A circulant matrix $\mathbf{C} \in \mathbb{R}^{n \times n}$ is of the form \begin{equation} \label{circulantmat} \mathbf{C} = \begin{pmatrix} {c_0} & {c_1} & {\dots} & {c_{n-2}} & {c_{n-1}} \\ {c_{n-1}} & {c_0} & {c_1} & {} & {c_{n-2}} \\ {\vdots} & {c_{n-1}} & {c_0} & {\ddots} & {\vdots} \\ {c_2} & {} & {\ddots} & {\ddots} & {c_1} \\ {c_1} & {c_2} & {\dots} & {c_{n-1}} & {c_0} \\ \end{pmatrix}. \end{equation}
In my case, I have that $\mathbf{C}$ has zero entries everywhere except $c_0$, $c_1$ and $c_{n-1}$, which are positive.
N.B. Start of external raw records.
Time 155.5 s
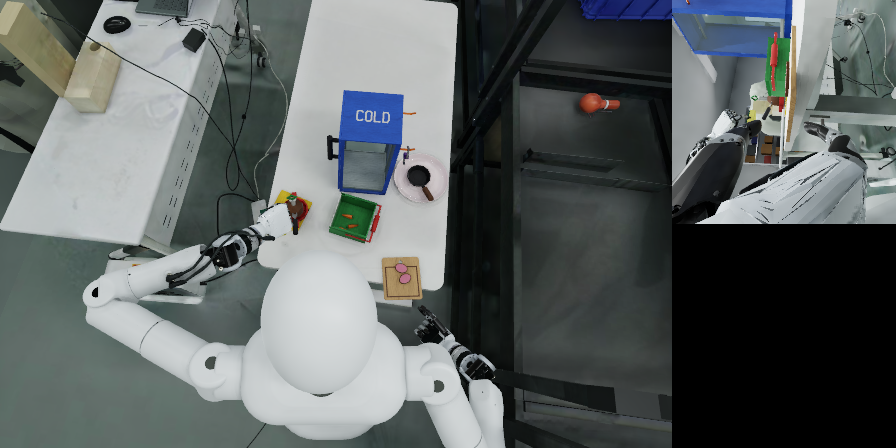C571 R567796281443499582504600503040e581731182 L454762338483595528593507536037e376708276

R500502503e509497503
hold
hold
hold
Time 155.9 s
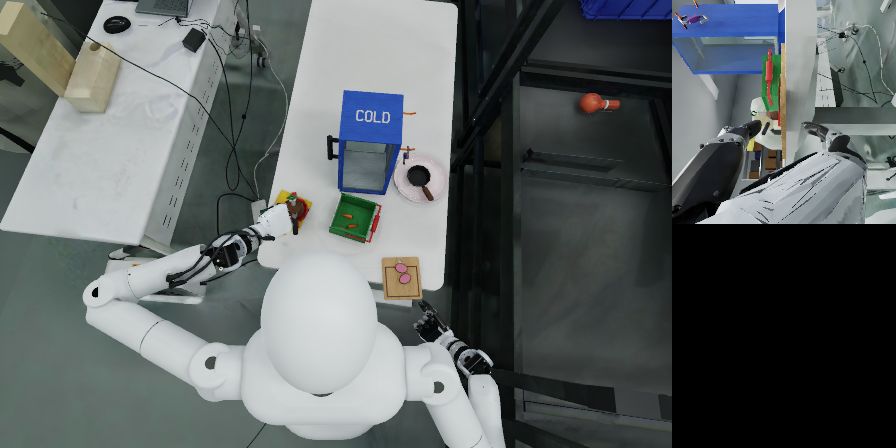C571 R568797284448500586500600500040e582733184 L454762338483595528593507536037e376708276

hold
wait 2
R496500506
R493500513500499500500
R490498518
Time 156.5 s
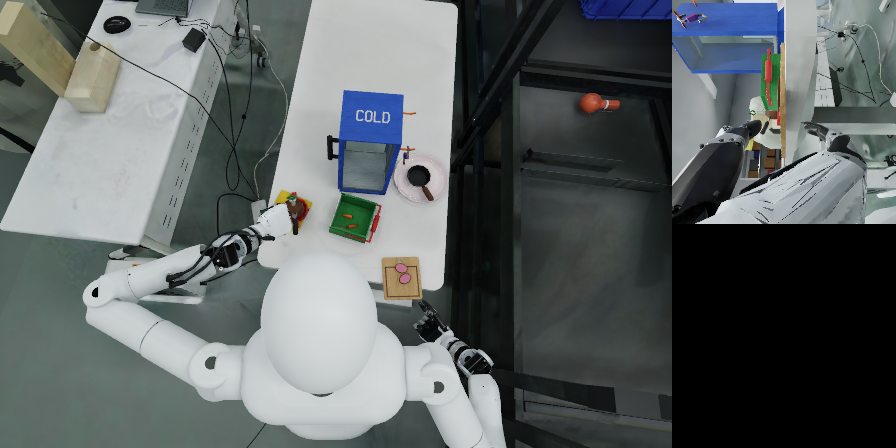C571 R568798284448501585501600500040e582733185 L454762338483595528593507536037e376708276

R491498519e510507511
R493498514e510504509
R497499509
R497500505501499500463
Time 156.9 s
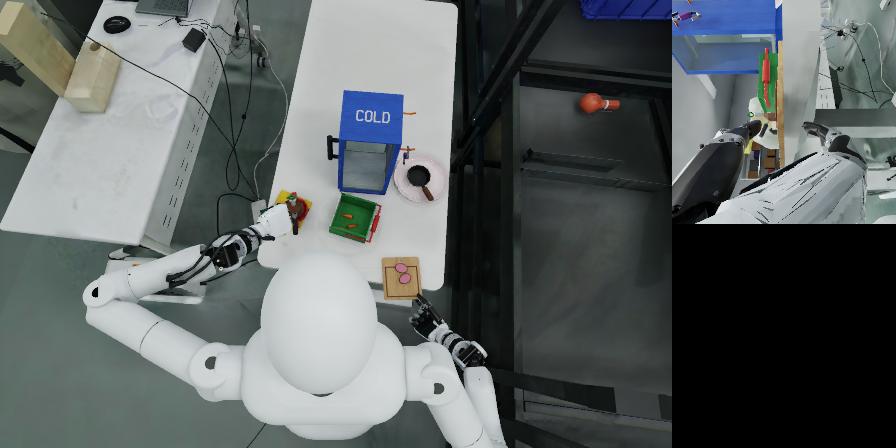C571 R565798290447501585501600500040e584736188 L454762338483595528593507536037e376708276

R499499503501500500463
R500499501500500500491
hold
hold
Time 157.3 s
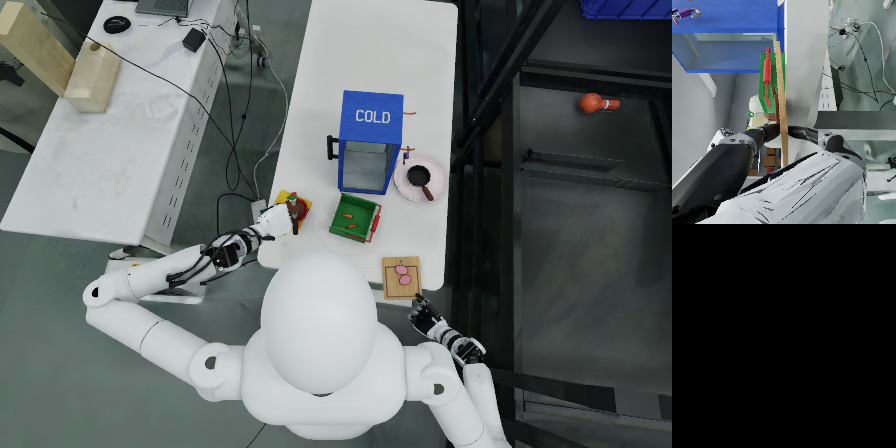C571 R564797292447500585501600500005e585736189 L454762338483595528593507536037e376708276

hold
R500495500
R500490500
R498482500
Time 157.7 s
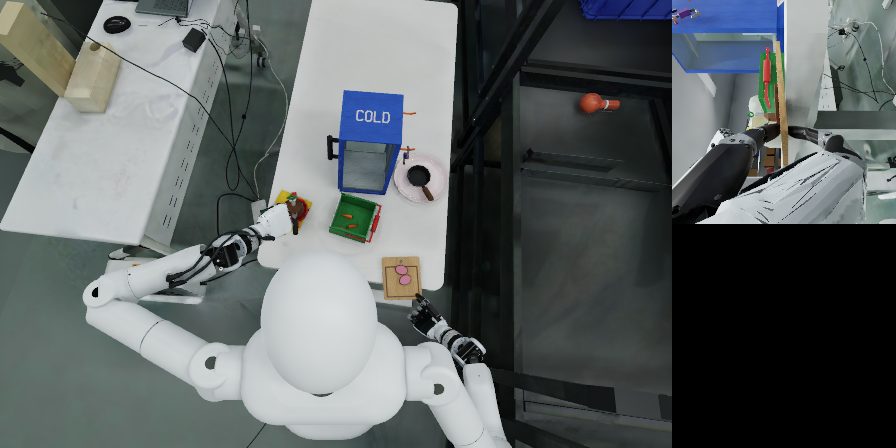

I know that $\mathbf{C}$ is irreducible if and only if \begin{equation} (\mathbf{I}_n + \mathbf{C})^{n-1} > 0. \end{equation} Is there a way to show that the above holds?
By intuition, I know that as the non-zero entries of the circulant matrix neighbor each other, the directed graph of the adjacency matrix of $\mathbf{C}$ would be strongly connected, but I want to show this more mathematically.
I have other circulant matrices where more neighboring points are non-zero, which I assume would mean that a similar result would hold.
Your circulant matrix $C = \mathbf I_n + \mathbf C $ can be written in the form $$ C = c_{n-1}P^{-1} + (1+c_0)I + c_1 P. $$ We note that $C^{n-1}$ is positive if and only if $P^{n-1}C^{n-1} = (PC)^{n-1}$ is positive. So, to make things a bit more (notationally) convenient, we consider the matrix $$ PC = c_{n-1}I + (1+c_0)P + c_1 P^2. $$ For each integer $q$, define the set $$ S_q = \{(i,j,k) : i,j,k \in \Bbb Z_{\geq 0},\ i+j+k = n-1, \ j + 2k = q\}. $$ By expanding the product, we can write $$ C^{n-1} = \sum_{q=0}^{n-1} \left(\sum_{(i,j,k) \in S_q} c_{n-1}^i (1 + c_0)^j c_1^k \right)P^q \\ \qquad \qquad \qquad \qquad \qquad \qquad + [\text{non-negative matrix built from higher powers of }P]. $$ We note that for each $q = 1,\dots,n-1$, the set $S_q$ is non-empty (for instance, since we can always find an element with $k = 0$). Thus, the coefficient $\sum_{(i,j,k) \in S_q} c_{n-1}^i (1 + c_0)^j c_1^k$ is necessarily positive, and $\sum_{q=0}^{n-1} \left(\sum_{(i,j,k) \in S_q} c_{n-1}^i (1 + c_0)^j c_1^k \right)P^q$ is a positive circulant matrix.
So, $P^{n-1}C^{n-1}$ is the sum of a positive matrix and a non-negative matrix, which means that it and $C^{n-1}$ are positive.
Another approach: show that for $D = \sum_{i=-k}^k d_i P^i$ (with $d_i$ positive), $CD$ is circulant with a positve $\pm(k+1)$th "diagonal". In particular, we can show that $$ CD = \sum_{i=-k-1}^{k-1} c_{n-1}d_{i+1} P^i + \sum_{i=-k}^k c_0 d_i P^i + \sum_{i=-k+1}^{k+1} c_1d_{i-1} P^i. $$ The first term has a positive $-(k+1)$ diagonal, and the third term has a positive $+(k+1)$ diagonal.
With that, we can now inductively conclude that $C^{\lceil (n-1)/2 \rceil}$ will be poisitive.